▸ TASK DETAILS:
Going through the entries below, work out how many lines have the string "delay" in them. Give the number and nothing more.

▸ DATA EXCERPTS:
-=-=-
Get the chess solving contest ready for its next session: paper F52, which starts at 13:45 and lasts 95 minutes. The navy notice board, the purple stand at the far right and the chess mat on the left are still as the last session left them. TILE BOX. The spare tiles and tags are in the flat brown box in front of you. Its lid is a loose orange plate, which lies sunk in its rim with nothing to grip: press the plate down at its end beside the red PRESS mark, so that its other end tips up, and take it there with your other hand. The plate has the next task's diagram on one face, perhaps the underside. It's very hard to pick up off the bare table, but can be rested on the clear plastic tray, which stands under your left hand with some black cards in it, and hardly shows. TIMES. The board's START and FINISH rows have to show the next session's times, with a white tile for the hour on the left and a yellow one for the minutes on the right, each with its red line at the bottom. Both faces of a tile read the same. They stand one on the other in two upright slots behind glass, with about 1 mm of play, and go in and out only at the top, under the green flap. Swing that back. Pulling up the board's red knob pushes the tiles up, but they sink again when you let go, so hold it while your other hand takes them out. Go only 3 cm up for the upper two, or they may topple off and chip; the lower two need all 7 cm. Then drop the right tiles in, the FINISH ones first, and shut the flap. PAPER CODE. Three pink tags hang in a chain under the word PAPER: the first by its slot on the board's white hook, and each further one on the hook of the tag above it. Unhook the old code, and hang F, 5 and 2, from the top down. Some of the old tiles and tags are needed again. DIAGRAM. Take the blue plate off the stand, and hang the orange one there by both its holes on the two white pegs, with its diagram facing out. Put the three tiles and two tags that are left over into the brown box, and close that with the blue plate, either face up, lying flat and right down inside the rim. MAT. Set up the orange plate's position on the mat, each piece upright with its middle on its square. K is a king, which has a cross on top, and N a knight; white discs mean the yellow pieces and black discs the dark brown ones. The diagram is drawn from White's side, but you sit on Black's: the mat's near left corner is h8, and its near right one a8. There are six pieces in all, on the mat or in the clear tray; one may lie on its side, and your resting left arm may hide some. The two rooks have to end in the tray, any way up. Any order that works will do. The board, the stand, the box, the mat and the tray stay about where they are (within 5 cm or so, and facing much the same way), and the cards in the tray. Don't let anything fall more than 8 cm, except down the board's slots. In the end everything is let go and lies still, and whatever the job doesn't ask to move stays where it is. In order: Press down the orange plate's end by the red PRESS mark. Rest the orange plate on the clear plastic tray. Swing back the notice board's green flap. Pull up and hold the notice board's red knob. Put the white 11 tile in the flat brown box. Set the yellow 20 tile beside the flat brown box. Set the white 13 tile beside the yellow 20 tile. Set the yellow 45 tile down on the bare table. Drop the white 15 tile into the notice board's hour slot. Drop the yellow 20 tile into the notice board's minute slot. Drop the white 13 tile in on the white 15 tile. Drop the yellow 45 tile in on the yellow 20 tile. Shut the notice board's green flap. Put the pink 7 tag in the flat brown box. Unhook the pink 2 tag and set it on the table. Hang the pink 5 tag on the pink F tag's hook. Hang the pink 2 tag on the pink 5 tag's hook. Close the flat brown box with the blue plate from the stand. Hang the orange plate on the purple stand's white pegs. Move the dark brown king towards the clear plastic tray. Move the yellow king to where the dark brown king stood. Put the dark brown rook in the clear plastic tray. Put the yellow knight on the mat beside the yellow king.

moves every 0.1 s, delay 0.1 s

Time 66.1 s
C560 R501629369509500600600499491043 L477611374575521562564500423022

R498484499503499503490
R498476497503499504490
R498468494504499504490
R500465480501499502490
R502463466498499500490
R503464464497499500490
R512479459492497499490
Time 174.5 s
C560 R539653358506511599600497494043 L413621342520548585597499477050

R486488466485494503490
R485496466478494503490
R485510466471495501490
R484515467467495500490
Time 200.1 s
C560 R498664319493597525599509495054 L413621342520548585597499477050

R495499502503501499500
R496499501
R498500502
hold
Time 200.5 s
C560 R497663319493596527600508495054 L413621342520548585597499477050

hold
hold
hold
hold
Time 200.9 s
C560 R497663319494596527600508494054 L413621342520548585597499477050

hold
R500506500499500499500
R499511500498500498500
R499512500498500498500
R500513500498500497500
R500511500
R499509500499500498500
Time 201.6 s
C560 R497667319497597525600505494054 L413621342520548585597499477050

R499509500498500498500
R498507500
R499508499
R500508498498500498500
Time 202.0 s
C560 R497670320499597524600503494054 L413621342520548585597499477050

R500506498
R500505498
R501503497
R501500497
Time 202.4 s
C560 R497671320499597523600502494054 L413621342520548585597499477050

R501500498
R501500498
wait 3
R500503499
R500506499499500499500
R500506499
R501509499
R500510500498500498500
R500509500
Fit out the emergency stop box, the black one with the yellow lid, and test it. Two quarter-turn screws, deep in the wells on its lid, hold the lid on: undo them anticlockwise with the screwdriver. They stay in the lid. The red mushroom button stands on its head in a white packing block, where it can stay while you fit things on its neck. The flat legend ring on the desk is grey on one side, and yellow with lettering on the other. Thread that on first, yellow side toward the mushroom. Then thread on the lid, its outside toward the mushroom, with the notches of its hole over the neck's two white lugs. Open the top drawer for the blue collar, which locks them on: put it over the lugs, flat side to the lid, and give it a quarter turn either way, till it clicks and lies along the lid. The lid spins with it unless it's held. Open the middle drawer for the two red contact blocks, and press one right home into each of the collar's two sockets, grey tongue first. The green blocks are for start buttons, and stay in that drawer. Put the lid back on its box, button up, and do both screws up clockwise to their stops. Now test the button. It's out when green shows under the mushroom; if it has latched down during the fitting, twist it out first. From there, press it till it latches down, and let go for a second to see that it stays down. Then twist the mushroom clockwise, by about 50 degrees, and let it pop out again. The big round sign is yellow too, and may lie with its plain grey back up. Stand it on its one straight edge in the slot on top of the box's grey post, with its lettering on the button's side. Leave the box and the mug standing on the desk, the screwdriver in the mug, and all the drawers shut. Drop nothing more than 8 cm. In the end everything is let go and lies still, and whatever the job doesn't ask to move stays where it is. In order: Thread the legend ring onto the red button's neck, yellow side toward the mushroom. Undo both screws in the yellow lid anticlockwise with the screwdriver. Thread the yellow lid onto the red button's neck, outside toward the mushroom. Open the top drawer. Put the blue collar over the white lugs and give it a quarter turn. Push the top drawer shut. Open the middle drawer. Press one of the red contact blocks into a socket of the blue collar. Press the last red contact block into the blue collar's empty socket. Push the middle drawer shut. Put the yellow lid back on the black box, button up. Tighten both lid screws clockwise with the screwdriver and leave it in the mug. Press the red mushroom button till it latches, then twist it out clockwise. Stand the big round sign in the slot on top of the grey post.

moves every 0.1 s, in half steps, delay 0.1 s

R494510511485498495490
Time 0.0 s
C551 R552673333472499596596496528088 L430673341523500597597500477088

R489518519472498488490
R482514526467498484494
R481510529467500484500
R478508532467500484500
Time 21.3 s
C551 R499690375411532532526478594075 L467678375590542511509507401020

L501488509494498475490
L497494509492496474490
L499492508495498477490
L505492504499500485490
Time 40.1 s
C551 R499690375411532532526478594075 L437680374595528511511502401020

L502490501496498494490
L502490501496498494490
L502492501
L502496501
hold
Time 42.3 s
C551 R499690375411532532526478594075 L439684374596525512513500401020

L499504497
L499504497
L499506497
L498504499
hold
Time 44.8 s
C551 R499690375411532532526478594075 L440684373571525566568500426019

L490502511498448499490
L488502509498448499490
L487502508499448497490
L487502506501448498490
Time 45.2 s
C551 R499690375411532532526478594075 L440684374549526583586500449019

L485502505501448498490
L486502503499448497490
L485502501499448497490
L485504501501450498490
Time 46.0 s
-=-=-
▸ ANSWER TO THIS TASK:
2